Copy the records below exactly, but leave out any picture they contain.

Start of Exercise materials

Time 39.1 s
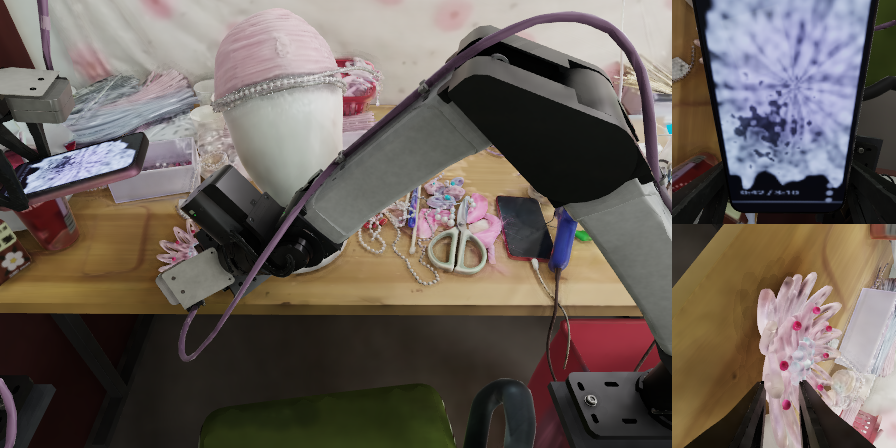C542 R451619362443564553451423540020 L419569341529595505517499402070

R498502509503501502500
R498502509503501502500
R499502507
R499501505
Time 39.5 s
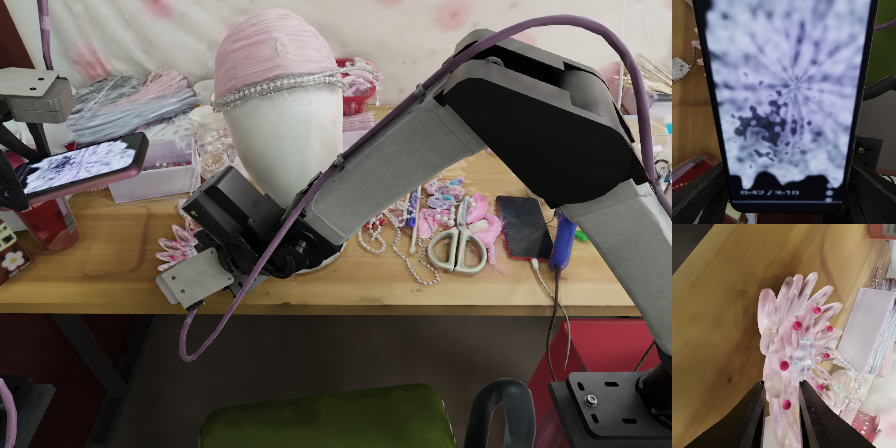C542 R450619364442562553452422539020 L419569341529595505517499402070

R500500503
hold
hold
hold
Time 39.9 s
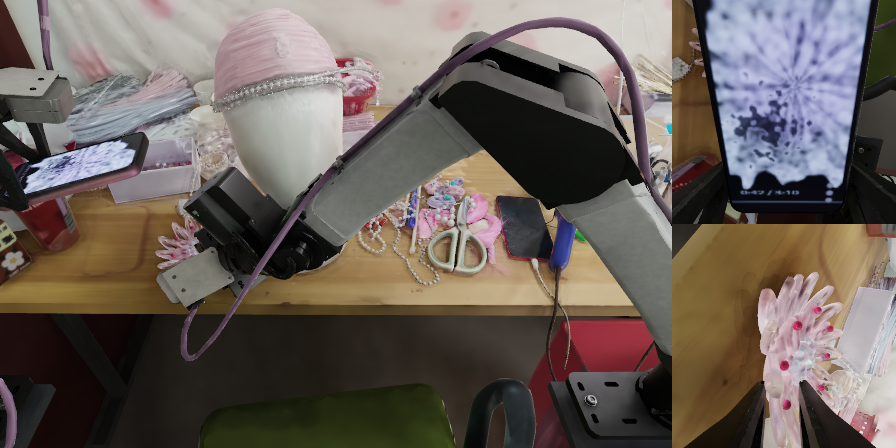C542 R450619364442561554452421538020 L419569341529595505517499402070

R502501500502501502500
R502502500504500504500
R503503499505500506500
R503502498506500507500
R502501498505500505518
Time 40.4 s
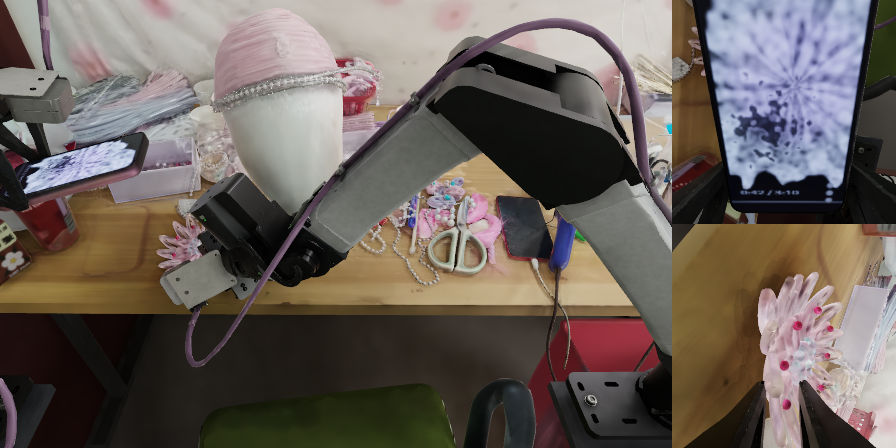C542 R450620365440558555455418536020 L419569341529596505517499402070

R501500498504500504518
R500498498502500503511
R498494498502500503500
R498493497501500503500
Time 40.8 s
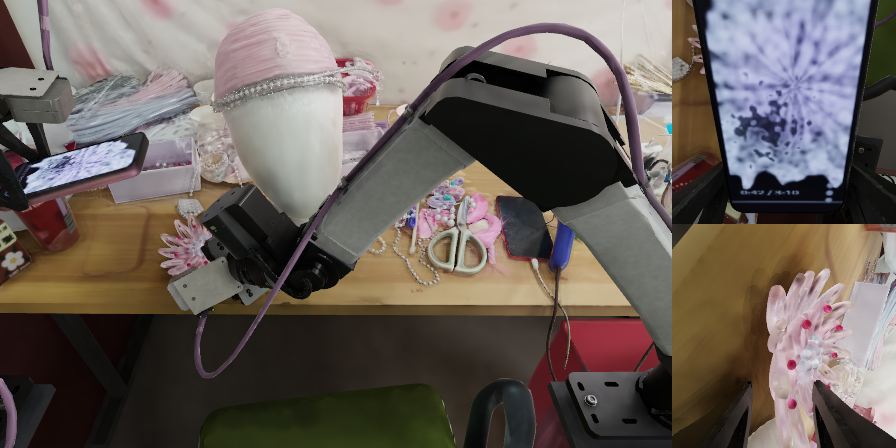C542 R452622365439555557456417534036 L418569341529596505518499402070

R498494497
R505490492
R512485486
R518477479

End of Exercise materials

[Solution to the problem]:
Time 39.1 s
C542 R451619362443564553451423540020 L419569341529595505517499402070

R498502509503501502500
R498502509503501502500
R499502507
R499501505
Time 39.5 s
C542 R450619364442562553452422539020 L419569341529595505517499402070

R500500503
hold
hold
hold
Time 39.9 s
C542 R450619364442561554452421538020 L419569341529595505517499402070

R502501500502501502500
R502502500504500504500
R503503499505500506500
R503502498506500507500
R502501498505500505518
Time 40.4 s
C542 R450620365440558555455418536020 L419569341529596505517499402070

R501500498504500504518
R500498498502500503511
R498494498502500503500
R498493497501500503500
Time 40.8 s
C542 R452622365439555557456417534036 L418569341529596505518499402070

R498494497
R505490492
R512485486
R518477479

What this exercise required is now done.